Florida Rep. Maria Elvira Salazar (R), working alongside Minnesota Rep. Chellie Pingree (D), has introduced the John W. Walsh Alpha-1 Home Infusion act. The bipartisan effort “would allow Medicare beneficiaries struggling with the hereditary alpha-1 antitrypsin deficiency condition… to receive essential augmentation infusions at home.”
The hereditary condition can lead to serious lung disease in adults, and it can also lead to liver disease in adults, children, or infants. However, FDA approved augmentation therapies combat the progression of the damage done to the lungs.
In a statement, Elvira Salazar praised the legislation, saying that “there is no doubt this small change in Medicare policy, which allows for the delivery of critical in home infusions as we continue adapting to new and wise public health advice, will have a significant impact on the Medicare beneficiaries who struggle with alpha-1 antitrypsin deficiency,” adding that the bill would “make life easier for people at high risk of developing lung and/or liver disease due to this rare genetic disease.”
Pingree echoed in her remarks, expressing that “during the pandemic, many immunocompromised Alpha-1 patients couldn’t access important therapies because of barriers to home infusion under Medicare, despite being safe and effective.”

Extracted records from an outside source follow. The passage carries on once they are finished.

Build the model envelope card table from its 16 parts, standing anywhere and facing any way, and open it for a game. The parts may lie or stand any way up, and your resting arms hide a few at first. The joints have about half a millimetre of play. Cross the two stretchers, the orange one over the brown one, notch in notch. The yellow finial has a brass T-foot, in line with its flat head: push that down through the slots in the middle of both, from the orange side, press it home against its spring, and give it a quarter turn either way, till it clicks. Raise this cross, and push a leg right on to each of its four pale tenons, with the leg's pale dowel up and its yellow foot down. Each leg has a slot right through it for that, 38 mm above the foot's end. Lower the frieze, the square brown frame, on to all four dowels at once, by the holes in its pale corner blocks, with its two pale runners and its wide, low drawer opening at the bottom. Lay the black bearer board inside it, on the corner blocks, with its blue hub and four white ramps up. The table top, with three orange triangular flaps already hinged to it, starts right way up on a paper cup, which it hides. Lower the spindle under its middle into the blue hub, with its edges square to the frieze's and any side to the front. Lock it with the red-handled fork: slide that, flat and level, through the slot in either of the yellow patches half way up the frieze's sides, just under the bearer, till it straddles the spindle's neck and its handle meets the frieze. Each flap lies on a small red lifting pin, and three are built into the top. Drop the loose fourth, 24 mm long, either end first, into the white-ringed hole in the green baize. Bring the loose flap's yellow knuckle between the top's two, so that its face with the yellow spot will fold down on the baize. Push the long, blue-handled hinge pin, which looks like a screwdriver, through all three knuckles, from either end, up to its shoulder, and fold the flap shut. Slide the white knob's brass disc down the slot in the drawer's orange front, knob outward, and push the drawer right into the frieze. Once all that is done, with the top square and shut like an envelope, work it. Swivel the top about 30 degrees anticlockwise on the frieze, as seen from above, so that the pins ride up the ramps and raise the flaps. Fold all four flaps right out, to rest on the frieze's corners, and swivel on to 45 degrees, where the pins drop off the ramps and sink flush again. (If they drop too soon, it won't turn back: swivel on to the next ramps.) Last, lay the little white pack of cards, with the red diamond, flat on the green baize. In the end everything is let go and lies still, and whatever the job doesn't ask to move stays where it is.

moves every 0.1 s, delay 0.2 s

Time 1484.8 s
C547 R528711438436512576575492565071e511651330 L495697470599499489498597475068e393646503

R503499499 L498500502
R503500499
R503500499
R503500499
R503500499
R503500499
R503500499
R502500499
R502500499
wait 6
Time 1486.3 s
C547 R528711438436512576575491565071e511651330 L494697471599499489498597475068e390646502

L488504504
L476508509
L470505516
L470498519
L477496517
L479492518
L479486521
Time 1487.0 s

She further championed the effort, calling it a measure “to ensure home infusions are a permanent benefit for Medicare beneficiaries who suffer from this rare disorder.”
Scott Santarella, the President and CEO of the Alpha-1 Foundation, also praised the bipartisan effort, saying that it “will cement the next step forward in improving the lives of Alphas for generations to come, alleviating the burdens that comes with a diagnosis” of the diseases.
Santarella affirmed that the Foundation has had an active role in the introduction of the bill, "so that neither age nor disability will interfere with the continuation of care when transitioning to the Medicare system."